Под прикрытием огня тиссы цепь за цепью пошли в атаку. В них из казематов ударили пулеметы и пушки, трассы пуль сплелись в сложную сеть. Но тиссов было много — тысячи три, как прикинул Талу — и они неудержимо рвались вперед. Ни ливень пуль, ни взрывы снарядов, ни даже падающие товарищи не могли их остановить. Будь перед ними обычная позиция, эта волна огня и ярости захлестнула и смяла бы ее. Но здесь тиссы напоролись на прикрывавшие ров оплетенные колючей проволокой надолбы. Те, кто полез в нее, там и остались, остальные бестолково заметались, беспощадно расстреливаемые из фланговых амбразур казематов, и так же быстро покатились назад под градом мин опомнившихся минометчиков, а казематные пушки начали бить чаще и точней. Их снаряды один за другим разносили скучившиеся автомобили тиссов, превращая их в огромные костры.

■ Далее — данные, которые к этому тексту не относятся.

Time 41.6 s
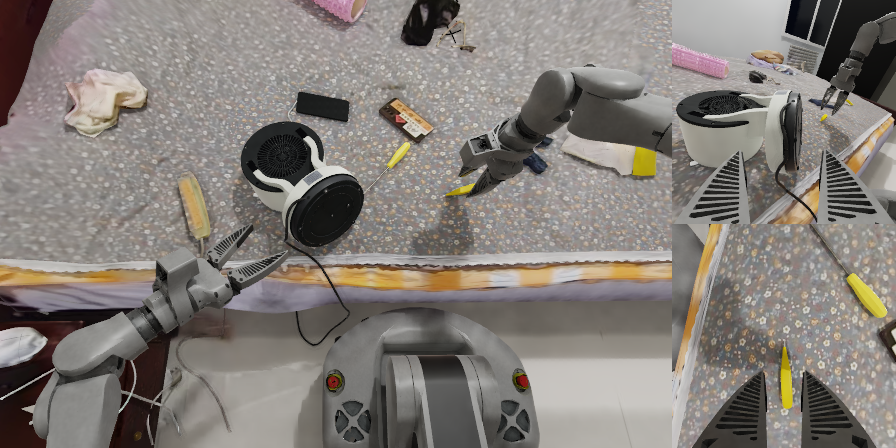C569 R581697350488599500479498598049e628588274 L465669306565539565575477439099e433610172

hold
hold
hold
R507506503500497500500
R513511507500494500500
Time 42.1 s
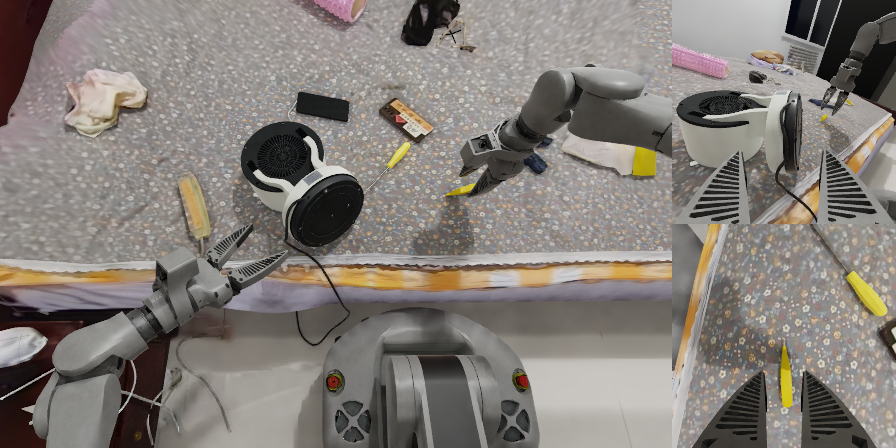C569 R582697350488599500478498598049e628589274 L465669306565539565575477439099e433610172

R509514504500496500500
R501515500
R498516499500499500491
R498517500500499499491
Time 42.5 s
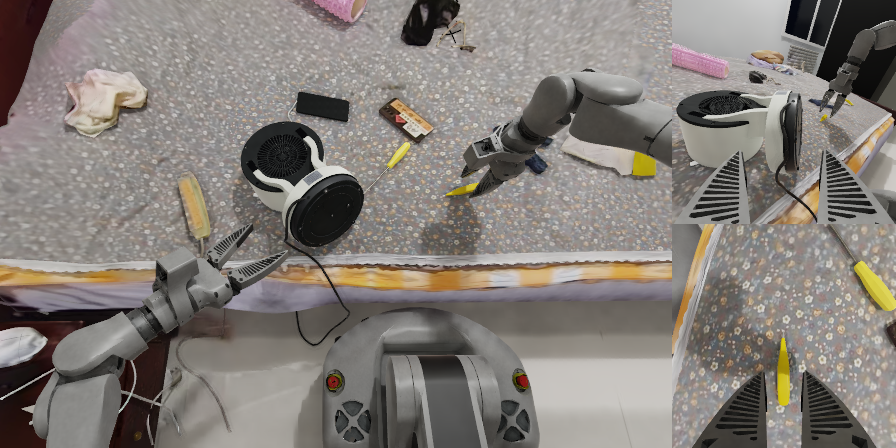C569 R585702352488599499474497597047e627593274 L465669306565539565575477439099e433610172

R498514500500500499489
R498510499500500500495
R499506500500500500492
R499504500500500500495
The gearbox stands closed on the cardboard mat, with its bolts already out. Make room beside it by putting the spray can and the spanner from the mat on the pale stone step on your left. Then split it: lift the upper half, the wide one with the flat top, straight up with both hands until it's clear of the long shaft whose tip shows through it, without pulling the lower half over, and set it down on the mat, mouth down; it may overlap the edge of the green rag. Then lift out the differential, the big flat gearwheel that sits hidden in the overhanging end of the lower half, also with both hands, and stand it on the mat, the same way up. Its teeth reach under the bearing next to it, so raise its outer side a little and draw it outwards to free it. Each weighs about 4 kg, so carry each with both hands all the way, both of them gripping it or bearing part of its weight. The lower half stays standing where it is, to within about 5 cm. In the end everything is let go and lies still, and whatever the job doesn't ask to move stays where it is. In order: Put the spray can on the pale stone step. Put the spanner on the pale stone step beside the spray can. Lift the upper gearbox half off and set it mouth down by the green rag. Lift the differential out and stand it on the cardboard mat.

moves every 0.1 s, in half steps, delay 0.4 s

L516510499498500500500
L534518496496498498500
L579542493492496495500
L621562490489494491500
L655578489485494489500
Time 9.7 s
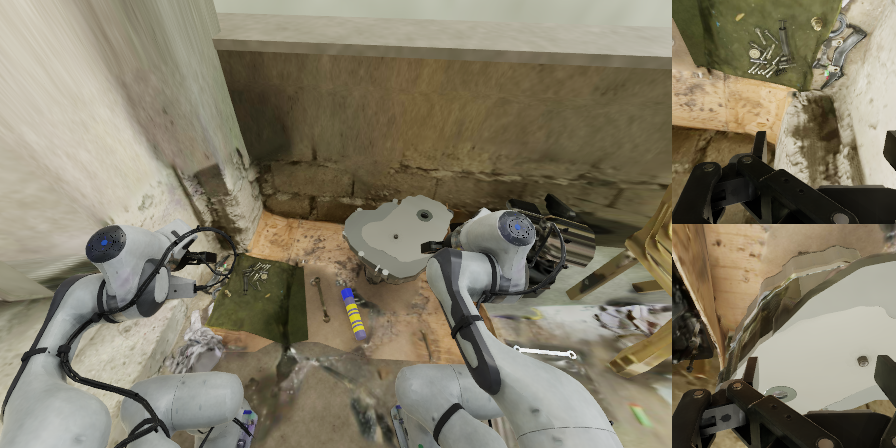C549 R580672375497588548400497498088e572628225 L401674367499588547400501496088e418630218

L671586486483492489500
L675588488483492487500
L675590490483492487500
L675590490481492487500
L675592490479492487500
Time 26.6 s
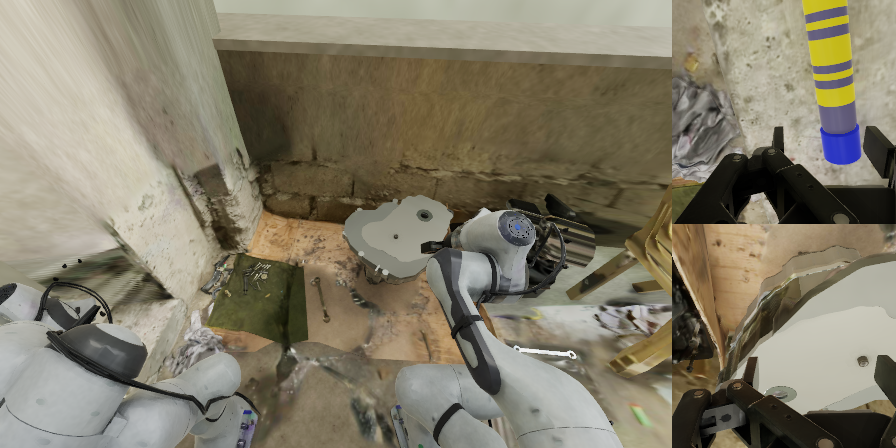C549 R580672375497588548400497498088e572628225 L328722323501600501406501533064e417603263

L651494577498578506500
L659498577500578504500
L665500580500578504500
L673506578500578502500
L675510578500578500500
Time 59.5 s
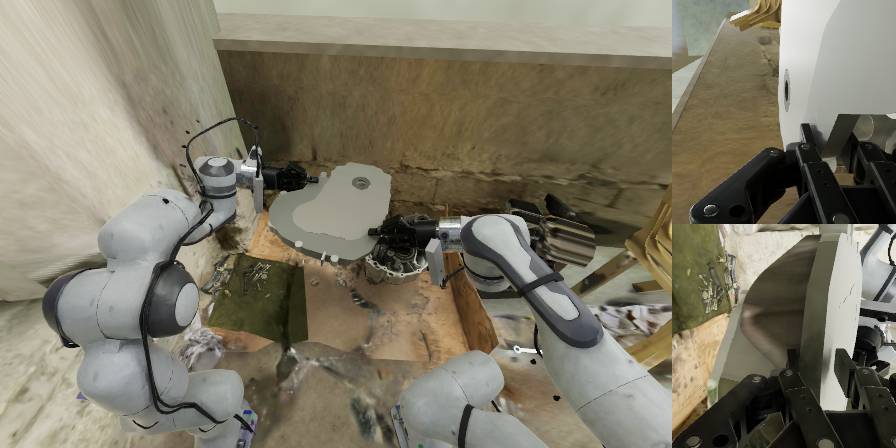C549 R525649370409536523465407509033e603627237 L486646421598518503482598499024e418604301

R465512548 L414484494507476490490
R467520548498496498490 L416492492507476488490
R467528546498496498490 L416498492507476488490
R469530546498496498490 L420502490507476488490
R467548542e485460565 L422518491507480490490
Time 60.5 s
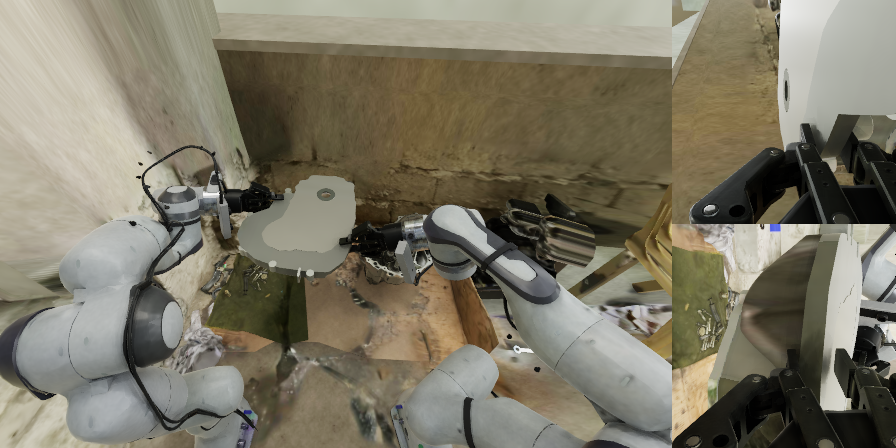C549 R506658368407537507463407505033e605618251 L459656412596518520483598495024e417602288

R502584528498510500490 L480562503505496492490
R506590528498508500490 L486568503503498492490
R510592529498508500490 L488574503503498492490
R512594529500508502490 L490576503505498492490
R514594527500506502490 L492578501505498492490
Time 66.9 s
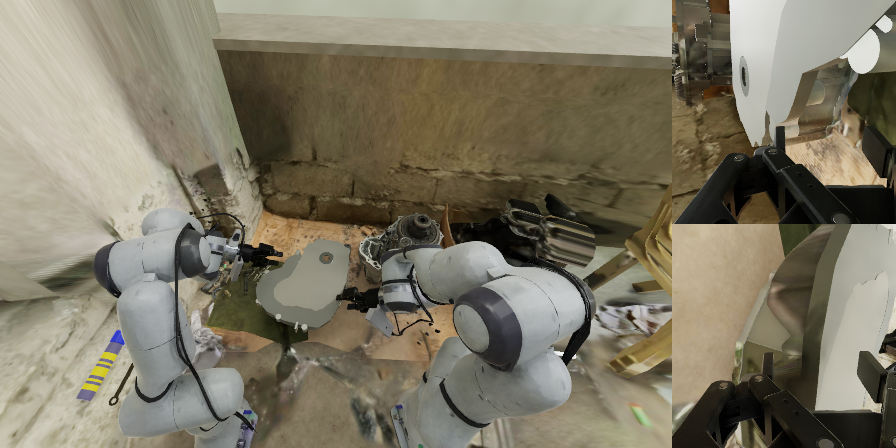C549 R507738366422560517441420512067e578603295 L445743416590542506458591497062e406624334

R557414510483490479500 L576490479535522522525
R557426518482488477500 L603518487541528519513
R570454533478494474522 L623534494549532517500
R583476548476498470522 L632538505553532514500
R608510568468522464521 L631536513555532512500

Вскоре предполье опустело. Лишь горящие машины и несколько сотен неподвижных тел напоминали о сражении. Талу выглянул в боковую амбразуру. Перед запертыми воротами грудой лежали трупы, у самих массивных створок из дюймовой стали виднелись маленькие воронки от ручных гранат. Было совершенно очевидно, что все последующие атаки тиссов закончатся так же. Тем не менее, они не унимались. Они атаковали крепость с фланга, затем с тыла, однако повсюду были отбиты, оставляя в предполье новые сотни изрешеченных тел. С запада крепость прикрывало водохранилище Соарской ГЭС, служившее дополнительной защитой. Наконец, атаки прекратились. В непрерывных перестрелках прошел час, затем второй. Талу стало ясно, что взять крепость нельзя.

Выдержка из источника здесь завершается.